La mayoría de los radiofármacos utilizados es administrada a los pacientes por vía
parenteral y, por tanto, deben ser estériles y libres de pirógeno. Los radiofármacos
deben ser sometidos a ensayos de control de calidad y están divididos en tres categorías:
control químico, control físico y físico-químicos y controles biológicos
4.1 CONTROL DE CALIDAD DE FDG-18F
La solución de FDG-18F debe ser límpida, incolora y libre de material con partículas, la
solución debe ser observada a través de un vidrio de Pb, El pH de la solución inyectable
de FDG-18F debe estar entre 4,5 y 8,5. La vida media física del F-18 es de 105 a 115
minutos, medido en detector adecuado para determinar el decaimiento radioactivo. La
lectura es realizada durante un cierto período de tiempo, a cada 10 minutos durante 30
minutos.
Pureza radioquímica
Vários métodos analíticos son utilizados para determinar la pureza radioquímica de um
radiofármaco. Entre ellos podemos destacar la cromatografía en papel, camada fina, gel
y líquida de alta eficiencia, extracción por solvente, electroforesis en papel y
intercambio iónico
Existen en el mercado sistemas elaborados para leer las tiras de cromatografía, que son
los denominados “scanners” que obtienen datos de la distribución radioactiva. En la
práctica, el modo mas simples de evaluar es cortar la tira en varios segmentos y
contarlos separadamente en un contador tipo pozo (Contador Gama). El valor del Rf
para FDG-18F debe corresponder, dentro de un rango aceptable, al de la solución patrón
de referencia de 18F- analizado en un cromatográma de TLC-SG (aluminio),
desarrollada en acetonitrilo:agua (95:5,v/v) y escaneada en un radiocromatógrafo. La
impureza radioquímica es calculada como la razón (en porcentaje) de la radioactividad
del componente indeseable con la radioactividad total aplicada en el origen. La FDG-
18
F presenta un Rf de cerca de 0,4 - 0,5 en este sistema y el 18F¯ (floruro) permanece en
el origen (Rf = 0). La pureza radioquímica de la FDG-18F debe ser >90%.
Resíduos de solventes
Cuando solventes residuales están presentes en la preparación final de la FDG-18F, los
efectos farmacológicos, fisiológicos o tóxicos potenciales deben ser considerados.

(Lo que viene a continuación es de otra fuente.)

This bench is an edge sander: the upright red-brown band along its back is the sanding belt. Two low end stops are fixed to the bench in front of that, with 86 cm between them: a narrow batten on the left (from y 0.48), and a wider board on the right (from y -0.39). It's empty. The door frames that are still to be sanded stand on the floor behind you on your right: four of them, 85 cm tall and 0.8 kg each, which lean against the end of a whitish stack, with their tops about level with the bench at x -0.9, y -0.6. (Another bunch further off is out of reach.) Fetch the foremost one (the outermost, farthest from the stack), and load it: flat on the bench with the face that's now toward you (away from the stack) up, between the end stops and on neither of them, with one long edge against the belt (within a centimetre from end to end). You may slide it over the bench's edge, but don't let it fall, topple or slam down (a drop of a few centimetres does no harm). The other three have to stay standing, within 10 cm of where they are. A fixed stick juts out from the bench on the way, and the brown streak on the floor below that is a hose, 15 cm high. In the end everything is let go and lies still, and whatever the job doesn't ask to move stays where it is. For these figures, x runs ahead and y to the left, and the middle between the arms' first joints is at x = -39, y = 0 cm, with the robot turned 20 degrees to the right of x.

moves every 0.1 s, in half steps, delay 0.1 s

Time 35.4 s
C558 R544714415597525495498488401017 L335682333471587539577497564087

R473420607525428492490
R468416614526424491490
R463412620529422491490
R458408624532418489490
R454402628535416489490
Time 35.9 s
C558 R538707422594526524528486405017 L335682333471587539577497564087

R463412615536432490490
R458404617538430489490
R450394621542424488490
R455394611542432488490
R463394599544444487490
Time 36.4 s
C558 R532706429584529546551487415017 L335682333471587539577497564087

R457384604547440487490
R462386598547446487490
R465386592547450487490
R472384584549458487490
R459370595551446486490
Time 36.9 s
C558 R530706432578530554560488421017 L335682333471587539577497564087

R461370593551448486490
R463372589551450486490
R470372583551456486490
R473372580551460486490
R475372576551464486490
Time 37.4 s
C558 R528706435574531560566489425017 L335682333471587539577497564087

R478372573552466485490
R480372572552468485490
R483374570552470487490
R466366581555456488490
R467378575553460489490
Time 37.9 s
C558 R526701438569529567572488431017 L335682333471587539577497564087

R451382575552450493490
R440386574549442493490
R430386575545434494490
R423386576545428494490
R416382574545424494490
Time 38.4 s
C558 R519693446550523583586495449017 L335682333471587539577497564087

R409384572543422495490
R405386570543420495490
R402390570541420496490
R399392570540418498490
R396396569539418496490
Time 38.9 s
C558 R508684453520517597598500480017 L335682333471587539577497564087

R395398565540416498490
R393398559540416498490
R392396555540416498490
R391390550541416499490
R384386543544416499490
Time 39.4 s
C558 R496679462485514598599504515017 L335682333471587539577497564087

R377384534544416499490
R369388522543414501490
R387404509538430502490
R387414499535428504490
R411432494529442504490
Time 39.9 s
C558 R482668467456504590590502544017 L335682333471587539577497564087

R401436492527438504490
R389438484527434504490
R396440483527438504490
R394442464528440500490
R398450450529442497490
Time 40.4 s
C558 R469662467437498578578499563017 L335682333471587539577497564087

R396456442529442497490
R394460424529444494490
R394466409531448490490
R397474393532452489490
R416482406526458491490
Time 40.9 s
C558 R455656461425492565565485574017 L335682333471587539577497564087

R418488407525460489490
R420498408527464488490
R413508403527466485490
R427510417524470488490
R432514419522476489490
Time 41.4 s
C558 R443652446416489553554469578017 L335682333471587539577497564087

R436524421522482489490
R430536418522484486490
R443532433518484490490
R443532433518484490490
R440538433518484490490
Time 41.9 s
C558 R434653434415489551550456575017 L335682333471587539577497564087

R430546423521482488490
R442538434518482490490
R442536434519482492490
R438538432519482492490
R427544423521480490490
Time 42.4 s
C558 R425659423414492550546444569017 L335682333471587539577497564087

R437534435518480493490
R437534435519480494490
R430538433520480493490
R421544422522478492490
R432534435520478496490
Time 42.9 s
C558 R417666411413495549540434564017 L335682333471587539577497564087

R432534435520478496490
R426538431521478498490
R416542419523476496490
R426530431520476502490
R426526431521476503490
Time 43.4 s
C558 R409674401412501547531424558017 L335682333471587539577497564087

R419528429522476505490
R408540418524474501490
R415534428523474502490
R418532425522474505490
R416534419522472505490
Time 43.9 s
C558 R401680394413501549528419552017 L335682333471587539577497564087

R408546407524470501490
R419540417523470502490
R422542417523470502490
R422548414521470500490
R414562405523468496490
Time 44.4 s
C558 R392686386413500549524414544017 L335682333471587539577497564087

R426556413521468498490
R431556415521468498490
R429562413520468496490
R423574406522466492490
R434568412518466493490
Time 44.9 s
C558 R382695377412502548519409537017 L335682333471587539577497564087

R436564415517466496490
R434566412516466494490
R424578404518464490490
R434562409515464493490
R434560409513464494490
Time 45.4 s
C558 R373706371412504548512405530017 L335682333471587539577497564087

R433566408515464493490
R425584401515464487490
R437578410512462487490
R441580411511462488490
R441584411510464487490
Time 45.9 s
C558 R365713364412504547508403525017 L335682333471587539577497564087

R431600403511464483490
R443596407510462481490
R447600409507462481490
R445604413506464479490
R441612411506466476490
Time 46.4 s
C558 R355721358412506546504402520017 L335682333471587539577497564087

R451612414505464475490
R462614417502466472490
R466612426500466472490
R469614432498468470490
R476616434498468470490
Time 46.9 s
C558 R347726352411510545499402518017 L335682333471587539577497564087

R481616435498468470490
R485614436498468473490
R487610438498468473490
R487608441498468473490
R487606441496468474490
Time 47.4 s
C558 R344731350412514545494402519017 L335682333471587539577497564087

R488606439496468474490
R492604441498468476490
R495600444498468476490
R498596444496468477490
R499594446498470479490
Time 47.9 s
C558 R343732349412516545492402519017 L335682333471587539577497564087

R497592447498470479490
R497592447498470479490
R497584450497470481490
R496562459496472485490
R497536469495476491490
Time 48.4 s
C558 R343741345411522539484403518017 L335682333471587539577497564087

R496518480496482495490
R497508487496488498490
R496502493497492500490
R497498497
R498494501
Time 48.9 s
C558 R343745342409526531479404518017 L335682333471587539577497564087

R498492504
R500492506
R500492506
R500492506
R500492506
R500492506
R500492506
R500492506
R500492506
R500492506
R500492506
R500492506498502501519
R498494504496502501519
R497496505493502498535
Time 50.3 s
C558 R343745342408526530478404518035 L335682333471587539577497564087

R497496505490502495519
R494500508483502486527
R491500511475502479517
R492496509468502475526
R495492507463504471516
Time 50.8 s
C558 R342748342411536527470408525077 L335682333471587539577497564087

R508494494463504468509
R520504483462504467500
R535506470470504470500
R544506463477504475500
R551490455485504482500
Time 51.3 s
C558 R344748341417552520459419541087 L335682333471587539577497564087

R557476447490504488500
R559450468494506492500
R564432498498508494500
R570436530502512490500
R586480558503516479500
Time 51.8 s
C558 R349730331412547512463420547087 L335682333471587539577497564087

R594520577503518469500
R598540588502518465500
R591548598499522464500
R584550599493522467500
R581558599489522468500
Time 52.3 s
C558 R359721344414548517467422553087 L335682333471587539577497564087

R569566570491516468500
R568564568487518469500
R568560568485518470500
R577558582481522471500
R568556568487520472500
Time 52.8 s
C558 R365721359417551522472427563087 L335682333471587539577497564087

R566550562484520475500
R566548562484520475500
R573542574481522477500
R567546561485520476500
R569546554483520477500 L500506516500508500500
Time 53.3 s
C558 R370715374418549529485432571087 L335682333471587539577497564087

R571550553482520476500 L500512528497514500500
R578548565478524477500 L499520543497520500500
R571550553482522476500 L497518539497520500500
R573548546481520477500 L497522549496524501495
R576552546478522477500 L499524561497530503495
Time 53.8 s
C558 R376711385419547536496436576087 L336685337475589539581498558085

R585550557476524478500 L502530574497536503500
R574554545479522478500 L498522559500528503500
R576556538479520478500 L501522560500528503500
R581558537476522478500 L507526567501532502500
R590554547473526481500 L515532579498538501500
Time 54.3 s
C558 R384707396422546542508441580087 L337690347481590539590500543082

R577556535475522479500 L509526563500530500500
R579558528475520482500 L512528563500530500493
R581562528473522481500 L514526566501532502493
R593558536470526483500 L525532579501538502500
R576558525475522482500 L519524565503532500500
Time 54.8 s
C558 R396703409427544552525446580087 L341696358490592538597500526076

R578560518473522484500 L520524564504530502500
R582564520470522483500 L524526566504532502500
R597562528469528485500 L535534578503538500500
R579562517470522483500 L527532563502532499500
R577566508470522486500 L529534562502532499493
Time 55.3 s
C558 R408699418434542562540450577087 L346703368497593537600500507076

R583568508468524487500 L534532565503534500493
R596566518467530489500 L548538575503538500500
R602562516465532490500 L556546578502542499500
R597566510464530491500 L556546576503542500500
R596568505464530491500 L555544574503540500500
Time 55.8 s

Cualquier solvente residual con potencial de toxicidad debe estar dentro de limites
establecidos y adecuados y la conformidad con estos límites deben ser demostrada a
través de métodos validados. El método de cromatografía a gas con detección por
ionización de llama es utilizado y los limites de la USP para acetonitrilo, etanol y éter
etílico son 0,04%, 0,5% y 0,5% respectivamente.
Pureza química
La pureza química de un radiofármaco es la fracción del material en la forma química
deseada, independiente si está marcada o no.
En el proceso de producción o síntesis de la FDG-18F, se utiliza el Kryptofix 2.2.2 (K-
Página
101
222), que es un aminopoliéter, como un reactivo de transferencia para facilitar la
reacción nucleofílica del Floruro [18F] en las preparaciones rutinarias de FDG-18F. Por
causa de su toxicidad (DL50 35 mg/kg en rata), es muy importante el desarrollo de un
método para análisis del K-222.
Varias técnicas analíticas son aplicadas para determinar el nivel de Kryptofix en las
muestras de análisis: la cromatografía en capa fina, a gas y la cromatografía líquida de
alta eficiencia (HPLC). La cromatografia en capa fina (TLC-Alumínio) es el método
más práctico por ser simples, utilizando como solvente hidróxido de amonia y metanol
(1:9). Posteriormente, revelar la tira de TLC-Al con vapor de yodo, realizando un
estudio comparativo con un patrón. Una mancha amarilla de aproximadamente 3cm
desde el origen o local de aplicación evidencia la presencia de Kryptofix
Esterilidad
El ensayo de esterilidad debe ser realizado bajo un flujo laminar, Clase ISO 5, de modo
aséptico, incubando una muestra de FDG-18F en diversos medios de cultivo por 14 días,
os referidos medios ofrecen condiciones para el crecimiento de los más diversos
microorganismos, incluyendo bacterias aeróbicas, anaeróbicas y hongos.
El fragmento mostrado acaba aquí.